Cap2sql is a project mainly written in Ruby, it's free.
cap2sql is a simple Ruby script that uses rcapdissector to dissect a libpcap packet capture file and store the results in a MySQL database
cap2sql is a simple Ruby script that uses rcapdissector to dissect a libpcap packet capture file and store the results in a MySQL database.
You must have rcapdissector built and installed, which in turn means you must be able to build wireshark from source. There's some stuff on apocryph.org which covers how to do this. Specifcally see http://apocryph.org/2008/12/01/building_rcapdissector_ubuntu_804/
You must also have a MySQL database created. You'll also need the following gems:
Install each of those with 'sudo gem install x' where x is the gem name.
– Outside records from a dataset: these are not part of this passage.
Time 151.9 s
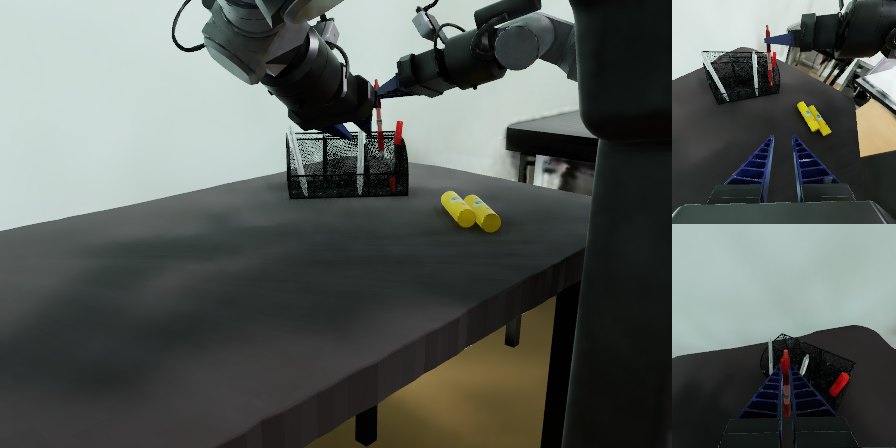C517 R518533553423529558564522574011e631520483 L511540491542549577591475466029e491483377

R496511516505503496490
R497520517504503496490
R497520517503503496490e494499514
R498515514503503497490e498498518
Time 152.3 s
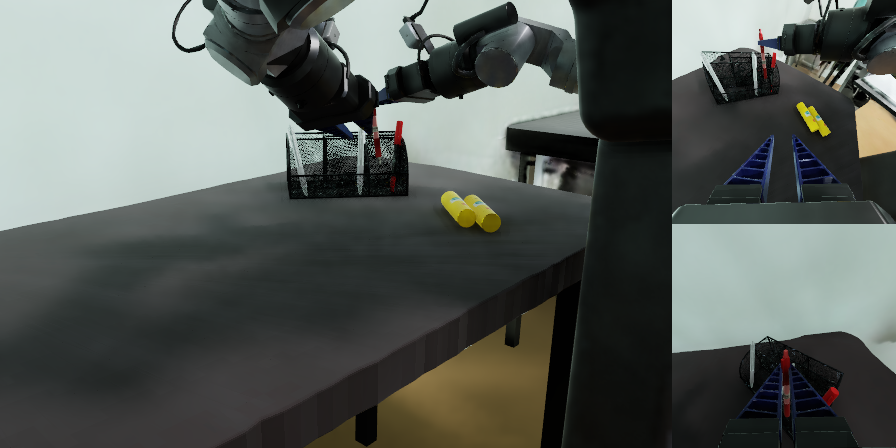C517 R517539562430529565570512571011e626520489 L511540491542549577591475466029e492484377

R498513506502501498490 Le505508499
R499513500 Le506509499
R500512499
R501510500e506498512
In the cap2sql directory is a 'conf' subdirectory which contains 'db.rb'. Fill out the fields as appropriate. This is used to configure ActiveRecord, so the ActiveRecord docs regarding how to configure a database connection apply.
To create the cap2sql database schema, just run 'bin/create_db.rb'. This will drop the tables if they exist, then create
them. Be aware of this property; whatever database is configured in conf/db.rb will be issued DROP and CREATE TABLE
commands for each of the cap2sql tables, so if you have any capture data that you want to keep, don't run create_db again.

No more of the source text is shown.